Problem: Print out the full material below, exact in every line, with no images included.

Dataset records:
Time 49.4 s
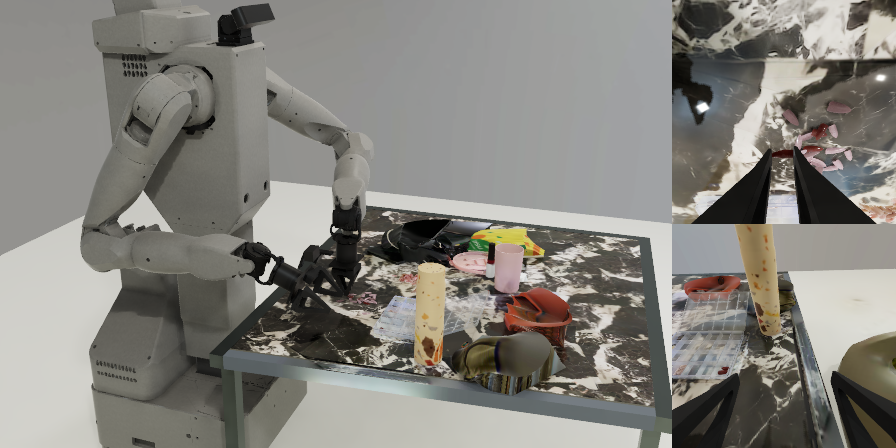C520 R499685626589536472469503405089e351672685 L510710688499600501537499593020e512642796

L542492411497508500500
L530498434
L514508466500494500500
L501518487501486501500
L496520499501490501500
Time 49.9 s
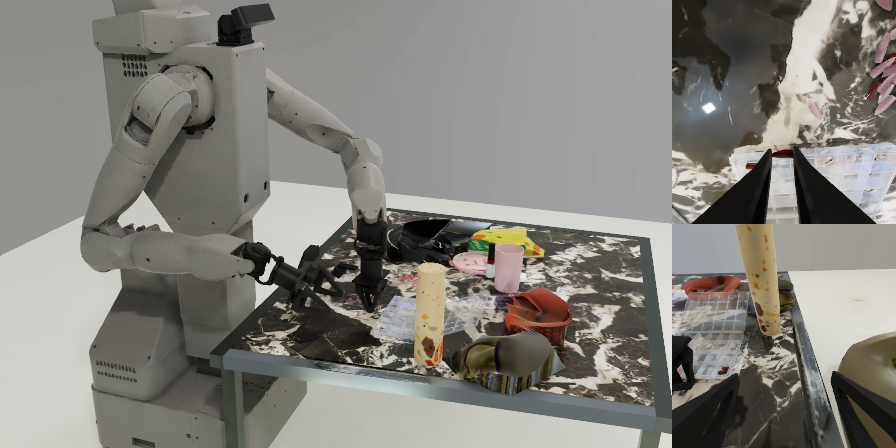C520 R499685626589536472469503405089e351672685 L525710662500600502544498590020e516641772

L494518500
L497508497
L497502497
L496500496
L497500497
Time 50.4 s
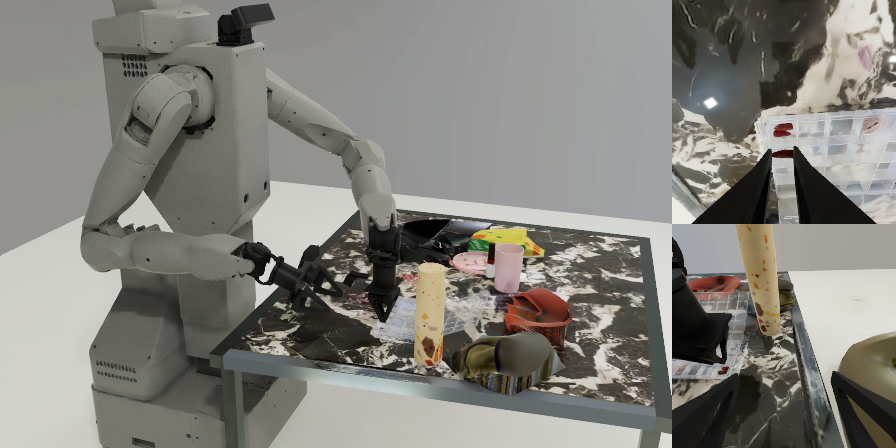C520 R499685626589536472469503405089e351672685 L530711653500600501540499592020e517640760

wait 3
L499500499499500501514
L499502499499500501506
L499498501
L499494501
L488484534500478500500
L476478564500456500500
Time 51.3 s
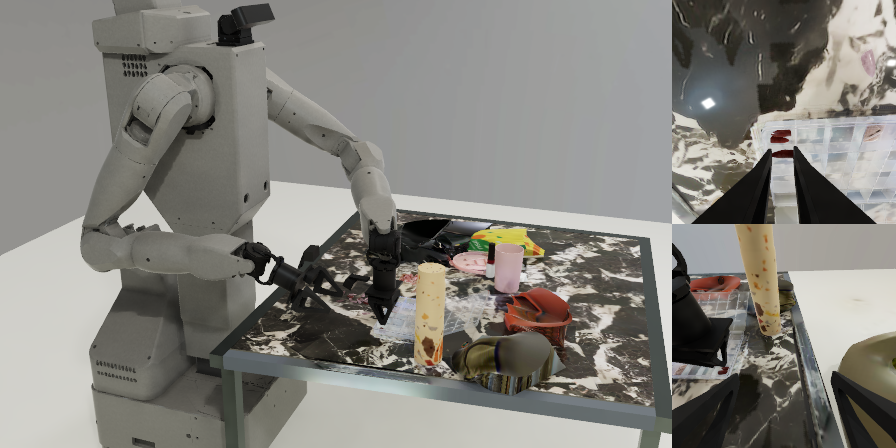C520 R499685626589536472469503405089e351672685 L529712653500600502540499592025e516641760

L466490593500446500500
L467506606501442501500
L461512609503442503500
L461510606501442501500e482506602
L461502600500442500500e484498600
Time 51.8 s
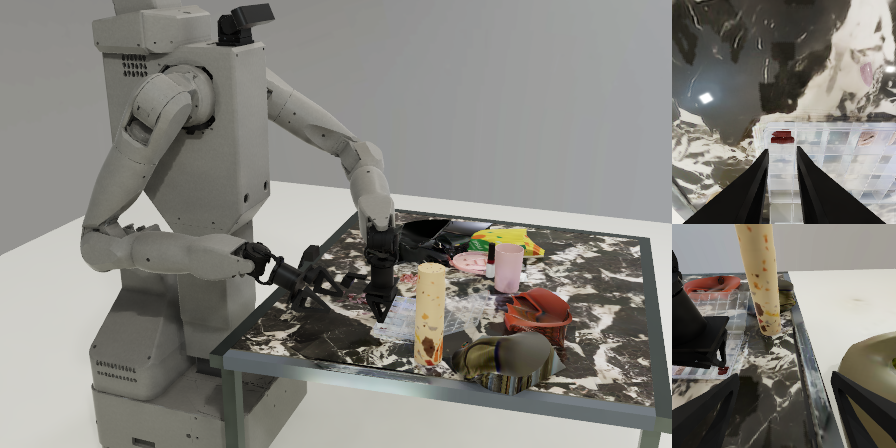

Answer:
Time 49.4 s
C520 R499685626589536472469503405089e351672685 L510710688499600501537499593020e512642796

L542492411497508500500
L530498434
L514508466500494500500
L501518487501486501500
L496520499501490501500
Time 49.9 s
C520 R499685626589536472469503405089e351672685 L525710662500600502544498590020e516641772

L494518500
L497508497
L497502497
L496500496
L497500497
Time 50.4 s
C520 R499685626589536472469503405089e351672685 L530711653500600501540499592020e517640760

wait 3
L499500499499500501514
L499502499499500501506
L499498501
L499494501
L488484534500478500500
L476478564500456500500
Time 51.3 s
C520 R499685626589536472469503405089e351672685 L529712653500600502540499592025e516641760

L466490593500446500500
L467506606501442501500
L461512609503442503500
L461510606501442501500e482506602
L461502600500442500500e484498600
Time 51.8 s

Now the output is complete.